Ich komme noch einmal zum Thema Eissport und Zwischenlösungen: Offenbar gibt es nicht nur ein Problem bezüglich der Frage, wo das stattfinden könnte, sondern auch die Finanzierung des Neubaus ist zwar irgendwie angesprochen, aber noch nicht konkret. Denn auch heute werden wir einen Antrag beschließen, der einen Prüfauftrag enthält und vorsieht, dass die Messe beteiligt werden soll. Wo, wann und mit welcher Finanzierung der neue Standort stehen wird, ist bis heute völlig unklar. Das Einzige, was Sie heute wissen, ist, dass die Deutschlandhalle weg muss – ohne Wenn und Aber. Das ist absurd. Das wollen wir verhindern.

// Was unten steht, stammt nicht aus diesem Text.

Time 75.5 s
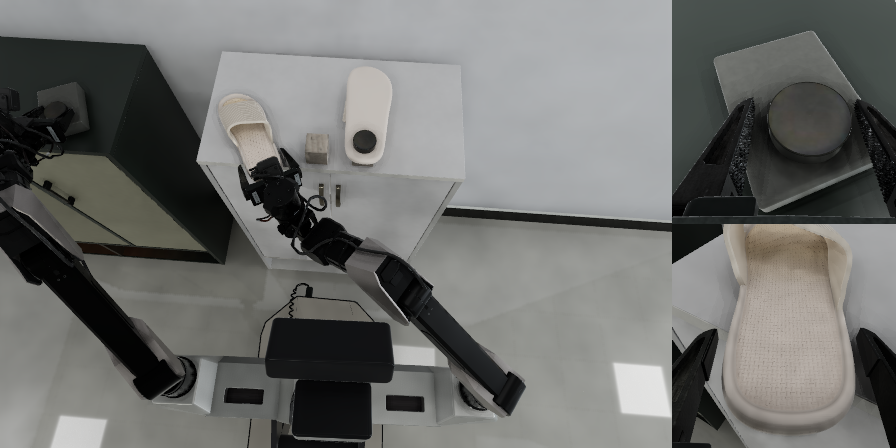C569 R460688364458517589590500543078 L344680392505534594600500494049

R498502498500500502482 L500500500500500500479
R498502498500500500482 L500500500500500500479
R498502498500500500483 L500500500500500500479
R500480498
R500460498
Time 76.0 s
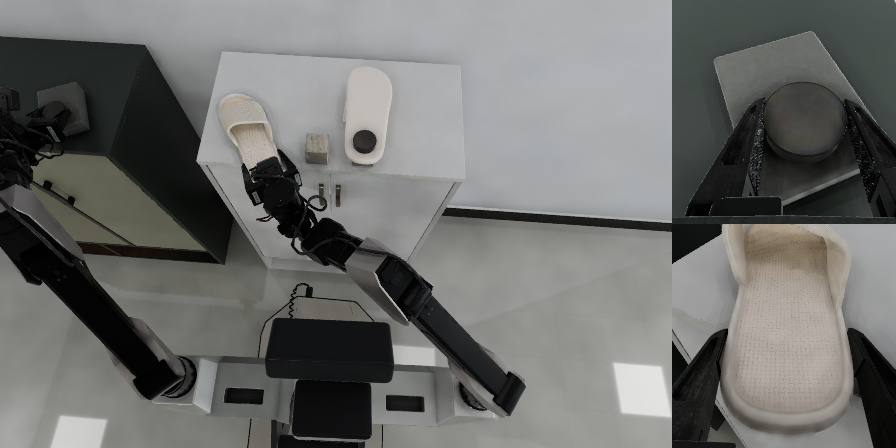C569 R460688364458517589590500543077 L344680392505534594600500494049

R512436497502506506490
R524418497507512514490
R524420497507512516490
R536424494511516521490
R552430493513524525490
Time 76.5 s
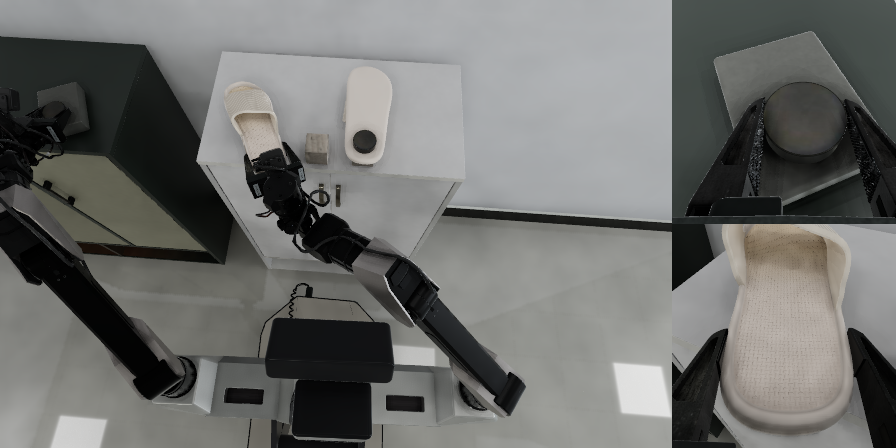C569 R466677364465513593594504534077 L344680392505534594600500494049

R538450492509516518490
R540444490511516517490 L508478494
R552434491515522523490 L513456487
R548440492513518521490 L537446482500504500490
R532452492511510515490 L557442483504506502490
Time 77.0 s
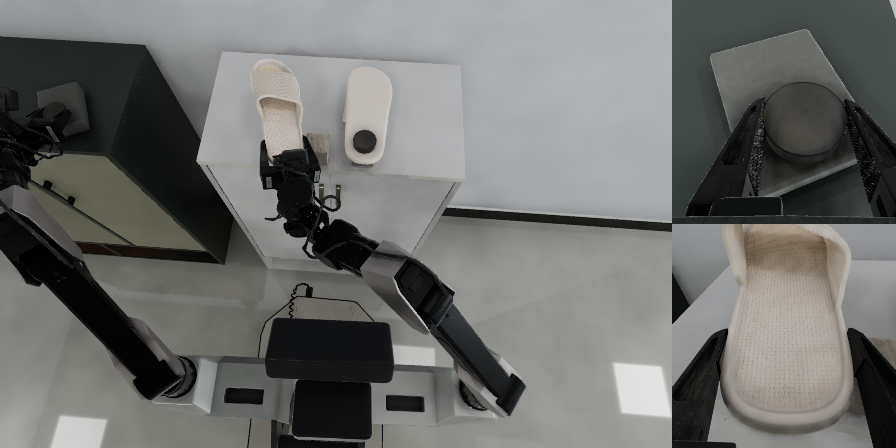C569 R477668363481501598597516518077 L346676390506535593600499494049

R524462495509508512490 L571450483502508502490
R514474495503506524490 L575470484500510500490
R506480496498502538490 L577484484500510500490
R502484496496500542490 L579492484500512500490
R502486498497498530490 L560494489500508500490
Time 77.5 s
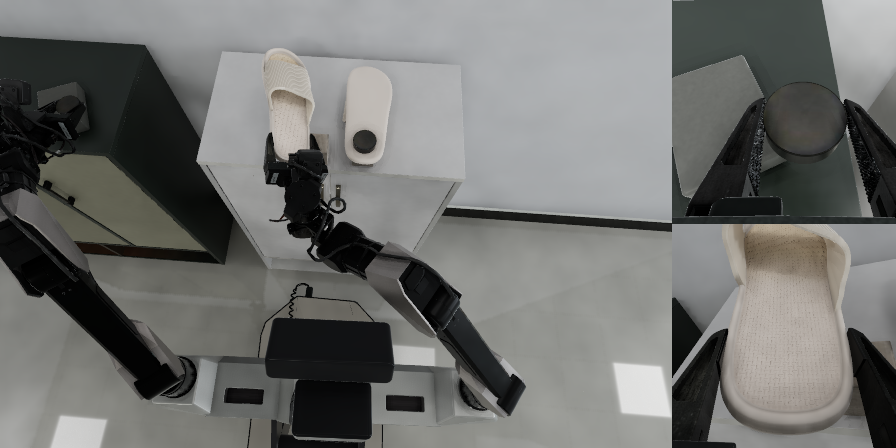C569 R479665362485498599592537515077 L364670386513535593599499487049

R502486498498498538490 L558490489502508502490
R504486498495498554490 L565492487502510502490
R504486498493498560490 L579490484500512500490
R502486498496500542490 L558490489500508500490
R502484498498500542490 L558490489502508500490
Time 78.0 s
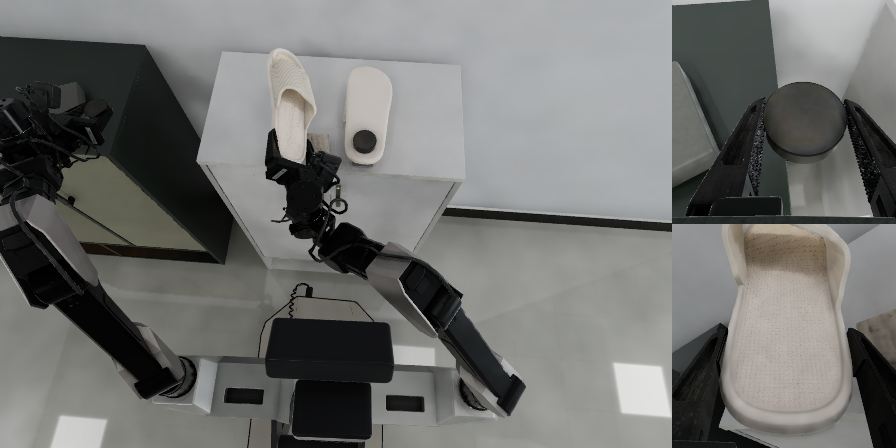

[Beifall bei den Grünen und der CDU]

Wir wollen die Zwischenlösung, und in der Zwischenzeit wollen wir eine ernsthafte Debatte über die Zukunft der Deutschlandhalle, über alternative Nutzungsmöglichkeiten und vor allem über die Integration des Gebäudes in die Entwicklung des Messestandorts. Ich habe von Ihnen, Senator Wolf, eine aussagekräftige Aussage, was auf dem Gelände der Deutschlandhalle künftig stehen soll, vermisst. Sie haben gesagt, es könne dieses und jenes sein. Es gibt keine Notwendigkeit für den Abriss der Deutschlandhalle. Die wirtschaftliche Situation der Deutschlandhalle haben Sie selbst erzeugt.

Aus meiner Sicht stehen nach wie vor alle Tore zum Erhalt der Deutschlandhalle und zu ihrer Integration in das künftige Messekonzept offen. Das ist unter Berücksichtigung des Denkmalschutzes möglich. Wir haben das bereits mit Herrn Hosch diskutiert. Natürlich ist die Messe Berlin davon nicht ganz begeistert. Die Unterlagen, die Herr Jahnke scheinbar geprüft hat, liegen uns nicht vor. Wenn Sie ernsthaft der Meinung sind, das sei nicht möglich, dann sollten Sie keine Probleme damit haben, dass diese Unterlagen ans Licht der Öffentlichkeit gelangen. Ich fordere Sie deshalb auf, sie uns zur Verfügung zu stellen. Uns sind sie nicht bekannt. Uns ist nur bekannt, dass es geprüft wurde. Nach Aussage von Herrn Hosch ist es grundsätzlich möglich. Diesen Weg sollten wir einschlagen.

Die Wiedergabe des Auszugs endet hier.